A couple of days ago I needed to automate file downloading from a service, a very trivial task in every programming language (or using wget).
The little complication was represented by the web based authentication mechanism (userid/password) needed to access to files.
Determining which files to download and their usage (unzipping and picking files) required some specific business logic, nothing really complicated but very annoying.
After a while I realized this job can be done using Javascript and XPCOM and here I would share the solution based on nsIChannel.
What is does
- the service uses userid and password to login
- login to the service using HTTP POST method, it simulates an HTML <form/> submission
- store the cookies sent from server. They contains credentials login data, cookies usage is a prerequisite in our scenario
- reuse login data to download protected resources
Example usage
Suppose you want to automate download of extensions stored on AMO‘s sandbox, you must login first so this use-case is perfect for us.
Someone can consider this approach ugly, web services or Remora API are better but here I only want to demonstrate how to use nsIChannel.
Let’s start…
You can write the Javascript code shown below to download my extension RichFeedButton (dropped on sandbox an year ago)
var amoUsername = "dafi@localhost";
var amoPassword = "my_secret_code";
downloadProtectedResource(
"https://addons.mozilla.org/it/firefox/users/login",
"data[Login][email]=" + amoUsername + "&data[Login][password]" + amoPassword,
"https://addons.mozilla.org/en-US/firefox/downloads/file/33926/richfeedbutton-0.0.21-fx.xpi",
"/tmp/richfeedbutton-0.0.21-fx.xpi");
where our downloadProtectedResource function signature is shown below
function downloadProtectedResource(loginUrl, postData, resourceUrl, destPathName) { ... }
Nothing special, simply we need to know the HTML input names used for userid and password (ie data[Login][email] and data[Login][password]) and pass them in postData argument.
The downloadProtectedResource interacts with nsIChannel (nsIHttpChannel) and other XPCOM object
function downloadProtectedResource(loginUrl, postData, resourceUrl, destPathName) {
var httpChannel = makeHttpChannel(loginUrl); // create an object nsIHttpChannel
var stream = makeStringStream(postData); // create an object nsIStringInputStream
setChannelPostData(httpChannel, stream); // fill data using nsIUploadChannel
// downloader saves data on disk
var downloader = new Downloader(resourceUrl, destPathName);
// make a login then passes cookies to downloader object
var cookieListener = new CookieRetrieverListener(downloader);
// start authentication and download
httpChannel.asyncOpen(cookieListener, null);
}
The object Downloader and CookieRetrieverListener implement the nsIStreamListener interface.

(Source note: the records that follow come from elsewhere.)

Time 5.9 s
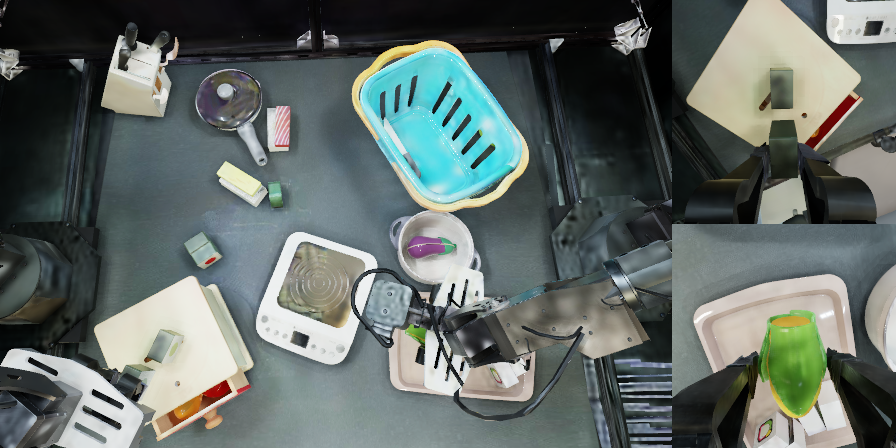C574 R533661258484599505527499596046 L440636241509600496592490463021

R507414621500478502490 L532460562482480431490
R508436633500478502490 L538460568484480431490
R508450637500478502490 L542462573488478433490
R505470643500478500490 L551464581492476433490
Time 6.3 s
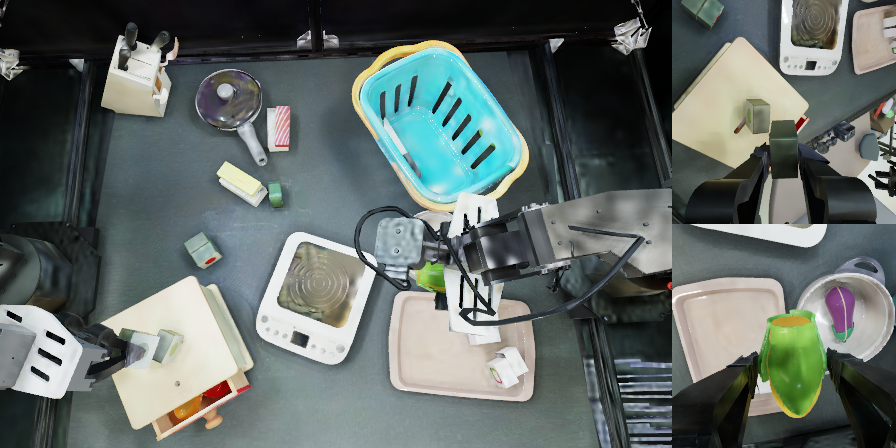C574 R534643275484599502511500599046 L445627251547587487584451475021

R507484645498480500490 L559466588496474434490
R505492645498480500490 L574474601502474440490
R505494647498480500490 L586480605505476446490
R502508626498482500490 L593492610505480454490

The cookieListener after obtaining cookies aborts the operation because we don’t need all server output, then it calls the downloader.
function CookieRetrieverListener(downloader) {
this.downloader = downloader;
this.cookies = "";
}
CookieRetrieverListener.prototype = {
onStartRequest: function(request, ctx) {
var channel = request.QueryInterface(Components.interfaces.nsIHttpChannel);
this.cookies = channel.getRequestHeader("Cookie");
// no need more data
throw Components.results.NS_ERROR_ABORT;
},
onDataAvailable : function(request, context, inputStream, offset, count) {
},
onStopRequest: function(request, ctx, status) {
this.downloader.cookies = this.cookies;
this.downloader.start();
}
}
Another way to use this code consists to download localizations from BabelZilla as shown below.
BabelZilla requires many parameters on query string 😕
var bzUsername = "dafi_duck";
var bzPassword = "my_secret_code";
var bzItemId = "88";
var bzExtId = "4432";
downloadProtectedResource("http://www.babelzilla.org/index.php",
"op2=login&lang=english&message=0"
+ "&option=ipblogin&task=login&0b14737c5ade1f7697a8f81b33b0bacf=1"
+ "&option=com_frontpage&Itemid=1"
+ "&username=" + bzUsername
+ "&passwd=" + bzPassword,
"http://www.babelzilla.org/index.php?option=com_wts&type=downloadtar"
+ "&Itemid=" + bzItemId
+ "&extension=" + bzExtId,
"/tmp/vsw.tar.gz");
nsIChannel.asyncOpen
Accessing to cookies received from server requires to use nsIStreamListener available only in asynchronous open calls.
This needs to start the download only when cookies are surely retrieved, this is achieved using the nsIRequestObserver.onStopRequest, any better idea is very appreciated.
Complete code
The complete code contains a few of helper functions (reading binary stream, saving file) and is available on SVN, it’s ready to be executed as Komodo macro simply setting userid and password.